Best not to obscure your problem with extraneous stuff, ie qtinput("D:\Video.mov") would have been enough.
Maybe add an Info, just so it can be seen what it was decoded to, ie

qtinput("D:\Video.mov")
info


And what does MediaInfo produce for the clip, particularly, what bit depth, width, colorspace,
the green stuff at the bottom, and diagonal slanting might suggest problem with width/rowsize/pitch.

Have you actually tried with this clip in Avs standard ?

Also, have you tried any other settings, eg, color, mode, raw, info, vfw

Function Prototype [prototype from WIKI says "file" is optional(quoted), I doubt that is the case]
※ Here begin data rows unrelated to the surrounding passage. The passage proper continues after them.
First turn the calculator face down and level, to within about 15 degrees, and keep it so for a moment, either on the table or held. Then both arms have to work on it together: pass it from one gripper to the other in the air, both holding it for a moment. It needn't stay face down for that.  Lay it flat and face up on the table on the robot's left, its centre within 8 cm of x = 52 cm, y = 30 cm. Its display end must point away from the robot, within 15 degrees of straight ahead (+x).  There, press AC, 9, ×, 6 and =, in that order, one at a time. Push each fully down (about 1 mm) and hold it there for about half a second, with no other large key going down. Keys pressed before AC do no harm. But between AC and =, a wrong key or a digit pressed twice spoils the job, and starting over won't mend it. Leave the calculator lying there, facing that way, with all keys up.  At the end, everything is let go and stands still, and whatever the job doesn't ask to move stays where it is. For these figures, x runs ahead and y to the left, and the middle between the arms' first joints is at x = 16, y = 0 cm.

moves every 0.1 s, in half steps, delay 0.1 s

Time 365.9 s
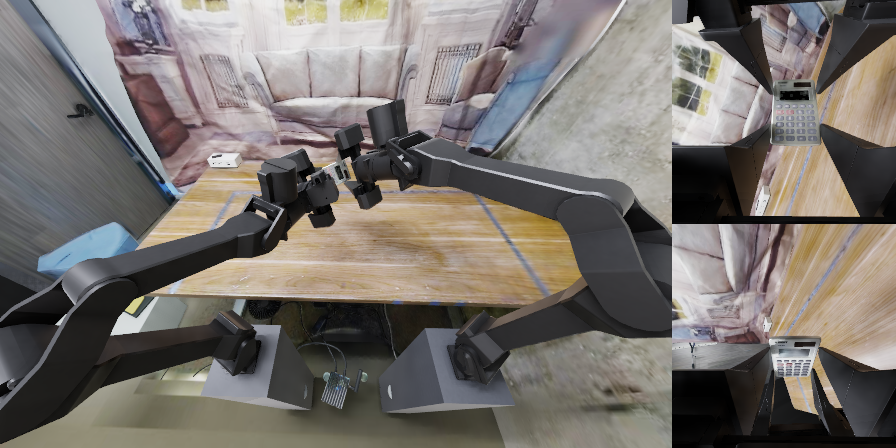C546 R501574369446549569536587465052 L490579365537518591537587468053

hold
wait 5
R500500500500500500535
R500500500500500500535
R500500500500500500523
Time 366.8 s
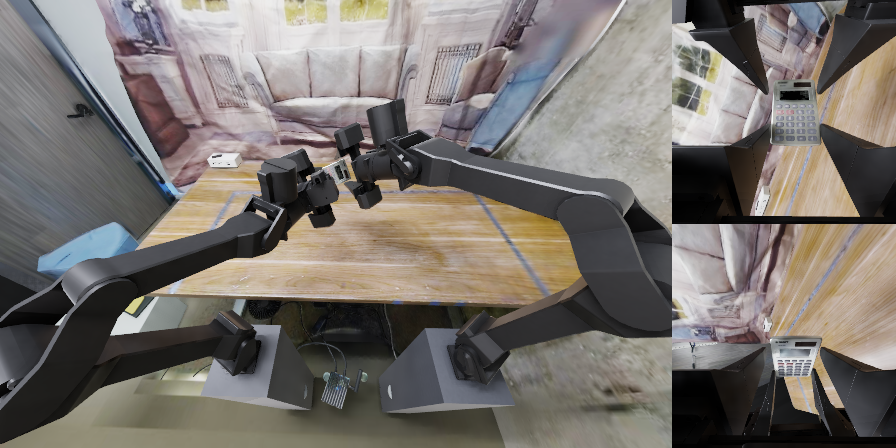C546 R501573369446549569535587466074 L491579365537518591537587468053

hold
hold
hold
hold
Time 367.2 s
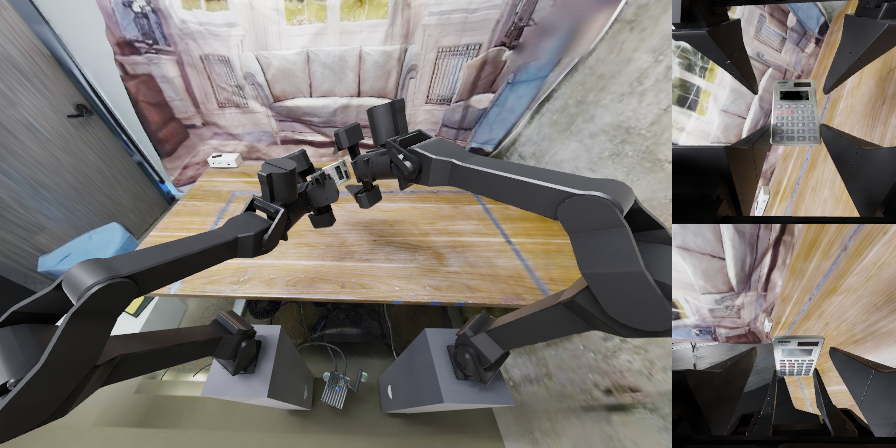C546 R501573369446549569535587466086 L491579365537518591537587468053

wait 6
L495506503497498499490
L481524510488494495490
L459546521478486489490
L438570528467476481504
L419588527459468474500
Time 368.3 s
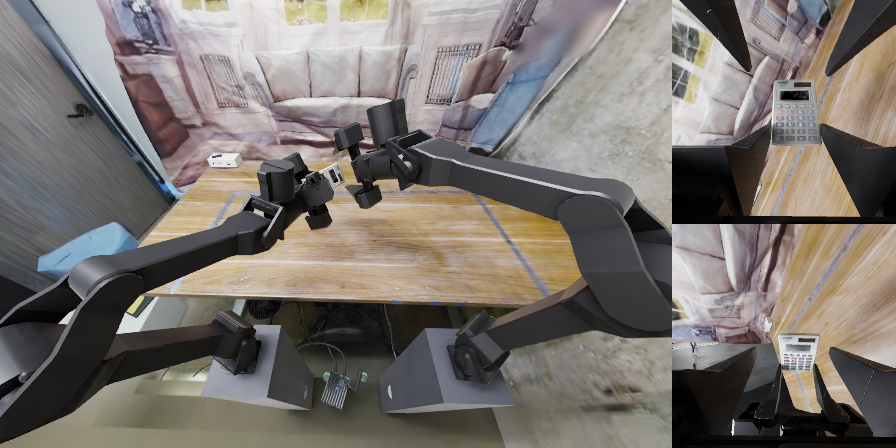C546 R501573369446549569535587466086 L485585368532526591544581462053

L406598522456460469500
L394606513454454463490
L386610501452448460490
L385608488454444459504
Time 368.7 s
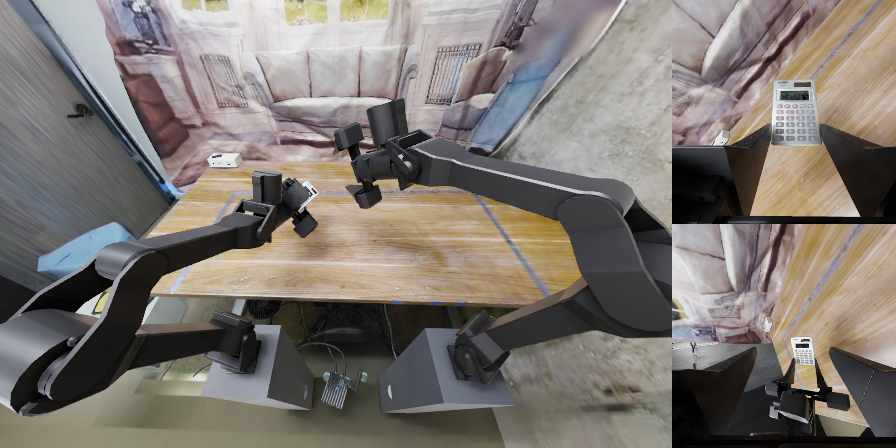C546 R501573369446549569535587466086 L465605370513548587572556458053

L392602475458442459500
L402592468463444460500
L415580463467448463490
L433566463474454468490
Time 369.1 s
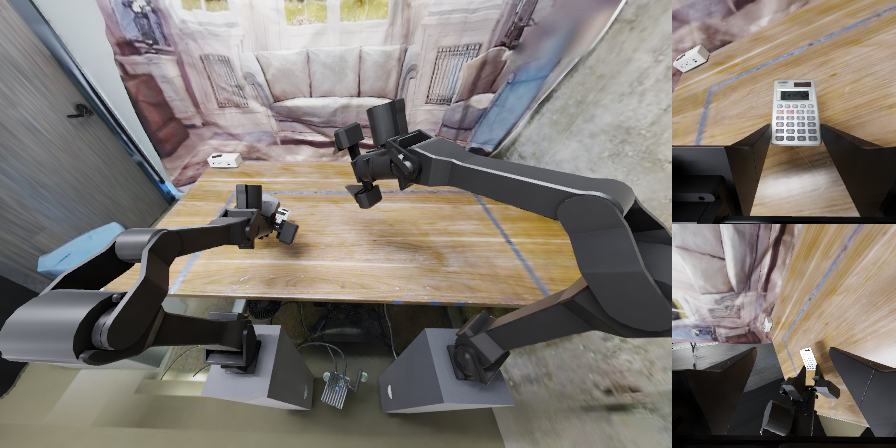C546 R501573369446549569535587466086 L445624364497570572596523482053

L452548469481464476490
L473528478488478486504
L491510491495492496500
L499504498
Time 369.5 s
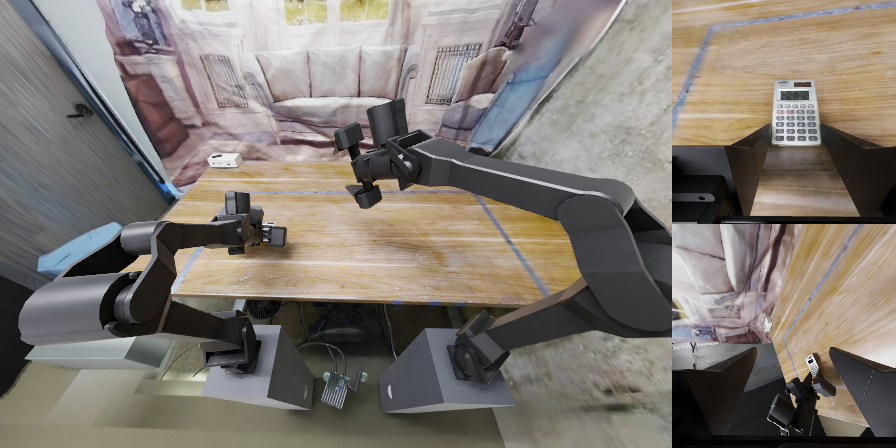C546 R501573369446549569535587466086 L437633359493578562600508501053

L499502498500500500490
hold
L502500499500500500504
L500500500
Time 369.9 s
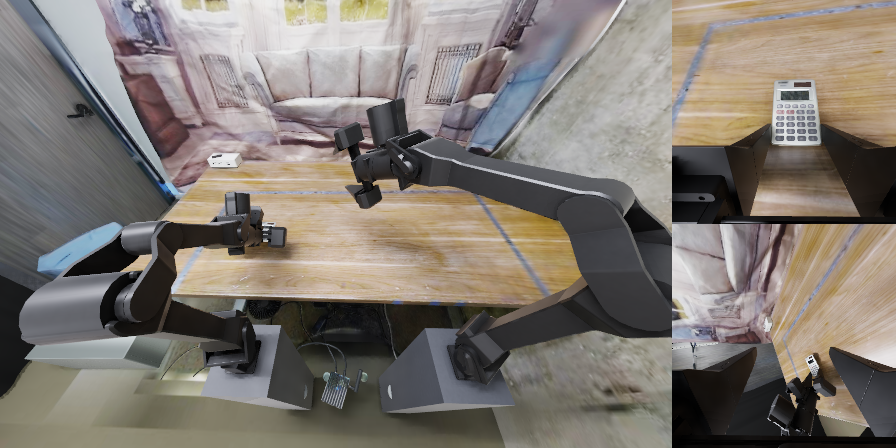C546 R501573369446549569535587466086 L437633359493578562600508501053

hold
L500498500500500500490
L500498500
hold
QTInput (string "file", int "color", int "quality", int "audio", int "mode", string "raw", int "info", int "dither", string "vfw", float "gamma", float "vfrFPS")


EDIT: If the clip aint too big, maybe you could post it somewhere.

EDIT: Also, which version Quicktime you got installed ?
EDIT: And which version QTSource.

hello_hello
13th November 2019, 23:46
Hi,

Can someone advise me why QTinput doesn't seem to work with Avisynth+, when it was working fine with Avisynth?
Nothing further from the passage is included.